Noem's Future On Capitol Hill
November 3, 2010, 5:55 PM
SIOUX FALLS, SD -
Kristi Noem is riding a wave of Republican dominance that's changed the political landscape on Capitol Hill. Noem defeated Democratic incumbent Stephanie Herseth Sandlin for South Dakota's lone U.S. House seat. We look at what Noem's election could mean to South Dakota over the next two years.
Political analysts and voters alike will closely follow Noem's first few weeks and months in office.
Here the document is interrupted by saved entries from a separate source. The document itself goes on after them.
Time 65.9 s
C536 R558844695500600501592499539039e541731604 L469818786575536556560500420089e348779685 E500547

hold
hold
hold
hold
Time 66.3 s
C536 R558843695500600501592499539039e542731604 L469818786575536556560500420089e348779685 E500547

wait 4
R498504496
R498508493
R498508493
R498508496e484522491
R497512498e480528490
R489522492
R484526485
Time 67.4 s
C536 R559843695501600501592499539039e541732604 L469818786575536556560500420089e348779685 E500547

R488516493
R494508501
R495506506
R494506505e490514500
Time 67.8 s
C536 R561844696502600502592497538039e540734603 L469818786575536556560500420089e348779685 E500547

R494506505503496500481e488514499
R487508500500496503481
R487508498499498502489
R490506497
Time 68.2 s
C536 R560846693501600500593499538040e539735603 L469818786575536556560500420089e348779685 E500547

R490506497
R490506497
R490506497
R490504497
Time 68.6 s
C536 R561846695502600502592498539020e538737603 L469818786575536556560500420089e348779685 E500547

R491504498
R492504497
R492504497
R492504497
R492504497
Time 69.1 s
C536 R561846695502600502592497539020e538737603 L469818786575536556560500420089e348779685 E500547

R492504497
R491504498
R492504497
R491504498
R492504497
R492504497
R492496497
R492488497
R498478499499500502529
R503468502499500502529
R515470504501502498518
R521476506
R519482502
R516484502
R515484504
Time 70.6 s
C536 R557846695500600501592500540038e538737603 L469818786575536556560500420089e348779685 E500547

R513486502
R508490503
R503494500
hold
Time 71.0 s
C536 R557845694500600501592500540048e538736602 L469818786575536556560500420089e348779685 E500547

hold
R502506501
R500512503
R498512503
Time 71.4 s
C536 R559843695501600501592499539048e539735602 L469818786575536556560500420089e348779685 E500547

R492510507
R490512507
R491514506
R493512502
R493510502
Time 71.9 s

An Augustana College political science professor says being in the new majority party in the House bodes well for Noem's political future.
Noem's success on Election Night could vault her into a plumb appointment as a subcommittee chair in the U.S. House.
"That tends to happen, especially when you win a seat that had in the past been a fairly secure seat for the other party and sometimes you get some notice," Augustana College political science professor Brent Lerseth said.
Lerseth says Noem will be an advocate for bringing federal dollars to South Dakota, despite running as a fiscal conservative who was critical of wasteful stimulus spending.
"And she's already said for example that she'd want to make sure that we maintain funding for Ellsworth and some of those things too, so whereas other states may look at that and say those funds would be better used in our states for our projects, I think she's going to continue to say that for South Dakota as well," Lerseth said.
Lerseth says while Noem will try to position herself to champion issues important to South Dakota like agriculture, she'll run into the hard political reality that Democrats are still in charge of the Senate and White House.
"And so anything that you're really supporting or your party's supporting is going to have to be understood as one that has to be at least a compromise position to have any chance of passing," Lerseth said.
But all Congressional newcomers face a legislative learning curve, so Noem will have to do her homework.
"There's obviously a huge transition going from the state legislature to Congress and a reality sets in very quickly that you're one vote among 435," Lerseth said.
Lerseth says Independent House candidate B. Thomas Marking likely took votes away from both Noem and Stephanie Herseth Sandlin. Lerseth says Marking's surprisingly strong finish may force both parties to look at ways to appeal to Independent voters.